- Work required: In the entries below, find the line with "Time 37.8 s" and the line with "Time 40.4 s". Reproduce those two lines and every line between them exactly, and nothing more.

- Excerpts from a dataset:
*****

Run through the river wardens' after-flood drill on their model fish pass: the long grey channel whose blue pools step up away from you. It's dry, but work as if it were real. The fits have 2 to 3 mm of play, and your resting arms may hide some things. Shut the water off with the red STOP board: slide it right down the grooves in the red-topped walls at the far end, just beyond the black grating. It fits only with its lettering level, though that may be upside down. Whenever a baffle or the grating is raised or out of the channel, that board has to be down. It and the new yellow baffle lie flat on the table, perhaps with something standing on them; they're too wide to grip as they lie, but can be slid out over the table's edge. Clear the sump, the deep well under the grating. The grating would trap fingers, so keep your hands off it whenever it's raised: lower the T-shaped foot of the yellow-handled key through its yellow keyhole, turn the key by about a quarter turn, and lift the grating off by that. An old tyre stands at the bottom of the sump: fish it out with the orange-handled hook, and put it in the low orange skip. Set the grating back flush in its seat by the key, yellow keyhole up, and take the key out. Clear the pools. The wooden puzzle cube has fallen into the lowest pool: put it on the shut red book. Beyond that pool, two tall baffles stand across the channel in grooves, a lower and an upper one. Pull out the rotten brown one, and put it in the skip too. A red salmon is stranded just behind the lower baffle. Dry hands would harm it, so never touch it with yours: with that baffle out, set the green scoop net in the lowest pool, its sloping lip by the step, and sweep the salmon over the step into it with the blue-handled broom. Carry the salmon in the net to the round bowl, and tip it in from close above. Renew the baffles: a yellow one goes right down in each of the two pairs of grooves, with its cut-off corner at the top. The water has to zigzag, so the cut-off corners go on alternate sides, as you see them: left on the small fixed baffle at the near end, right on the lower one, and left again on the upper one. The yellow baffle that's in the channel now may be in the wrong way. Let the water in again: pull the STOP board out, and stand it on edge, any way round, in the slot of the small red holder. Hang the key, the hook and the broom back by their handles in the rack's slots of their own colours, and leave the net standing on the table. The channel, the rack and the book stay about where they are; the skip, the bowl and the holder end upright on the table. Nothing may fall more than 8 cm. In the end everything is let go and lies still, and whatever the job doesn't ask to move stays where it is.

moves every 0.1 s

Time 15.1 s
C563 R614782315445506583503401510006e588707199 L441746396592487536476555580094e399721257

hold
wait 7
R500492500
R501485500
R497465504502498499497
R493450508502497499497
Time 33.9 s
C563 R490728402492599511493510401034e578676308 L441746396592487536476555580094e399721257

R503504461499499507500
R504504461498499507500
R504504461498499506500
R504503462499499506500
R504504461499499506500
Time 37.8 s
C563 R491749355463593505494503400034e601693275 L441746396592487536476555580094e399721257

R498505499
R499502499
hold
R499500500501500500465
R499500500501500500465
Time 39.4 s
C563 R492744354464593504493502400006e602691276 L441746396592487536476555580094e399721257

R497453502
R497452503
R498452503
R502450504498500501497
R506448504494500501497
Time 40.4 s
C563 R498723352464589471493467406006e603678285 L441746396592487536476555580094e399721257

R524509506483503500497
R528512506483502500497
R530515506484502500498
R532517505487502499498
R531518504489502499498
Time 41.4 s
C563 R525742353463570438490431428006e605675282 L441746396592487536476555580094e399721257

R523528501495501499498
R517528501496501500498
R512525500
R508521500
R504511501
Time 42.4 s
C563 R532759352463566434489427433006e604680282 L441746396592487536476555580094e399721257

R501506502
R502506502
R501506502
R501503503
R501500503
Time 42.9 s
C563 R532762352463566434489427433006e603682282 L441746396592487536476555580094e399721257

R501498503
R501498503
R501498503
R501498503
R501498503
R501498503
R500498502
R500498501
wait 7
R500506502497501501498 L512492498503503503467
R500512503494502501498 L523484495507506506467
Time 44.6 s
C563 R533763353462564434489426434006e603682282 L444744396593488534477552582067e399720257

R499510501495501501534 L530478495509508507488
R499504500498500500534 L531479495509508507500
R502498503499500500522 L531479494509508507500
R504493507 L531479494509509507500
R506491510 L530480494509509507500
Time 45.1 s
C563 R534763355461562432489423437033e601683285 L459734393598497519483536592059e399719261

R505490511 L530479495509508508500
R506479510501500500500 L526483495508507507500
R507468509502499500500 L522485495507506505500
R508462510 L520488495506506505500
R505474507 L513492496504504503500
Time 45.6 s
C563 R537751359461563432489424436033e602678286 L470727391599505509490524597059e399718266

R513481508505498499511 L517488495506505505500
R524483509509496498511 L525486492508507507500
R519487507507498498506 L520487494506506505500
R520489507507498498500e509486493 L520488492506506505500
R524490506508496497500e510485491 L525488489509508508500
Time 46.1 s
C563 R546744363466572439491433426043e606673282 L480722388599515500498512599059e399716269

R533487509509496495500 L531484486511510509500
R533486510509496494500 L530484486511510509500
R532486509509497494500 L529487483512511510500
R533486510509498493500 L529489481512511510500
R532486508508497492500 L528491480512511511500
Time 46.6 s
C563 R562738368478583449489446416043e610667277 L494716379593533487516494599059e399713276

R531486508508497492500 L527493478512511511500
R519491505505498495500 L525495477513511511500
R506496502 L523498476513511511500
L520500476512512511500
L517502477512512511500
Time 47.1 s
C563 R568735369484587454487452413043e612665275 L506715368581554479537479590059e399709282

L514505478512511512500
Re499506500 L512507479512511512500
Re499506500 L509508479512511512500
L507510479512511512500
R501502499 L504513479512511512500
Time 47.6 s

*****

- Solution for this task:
Time 37.8 s
C563 R491749355463593505494503400034e601693275 L441746396592487536476555580094e399721257

R498505499
R499502499
hold
R499500500501500500465
R499500500501500500465
Time 39.4 s
C563 R492744354464593504493502400006e602691276 L441746396592487536476555580094e399721257

R497453502
R497452503
R498452503
R502450504498500501497
R506448504494500501497
Time 40.4 s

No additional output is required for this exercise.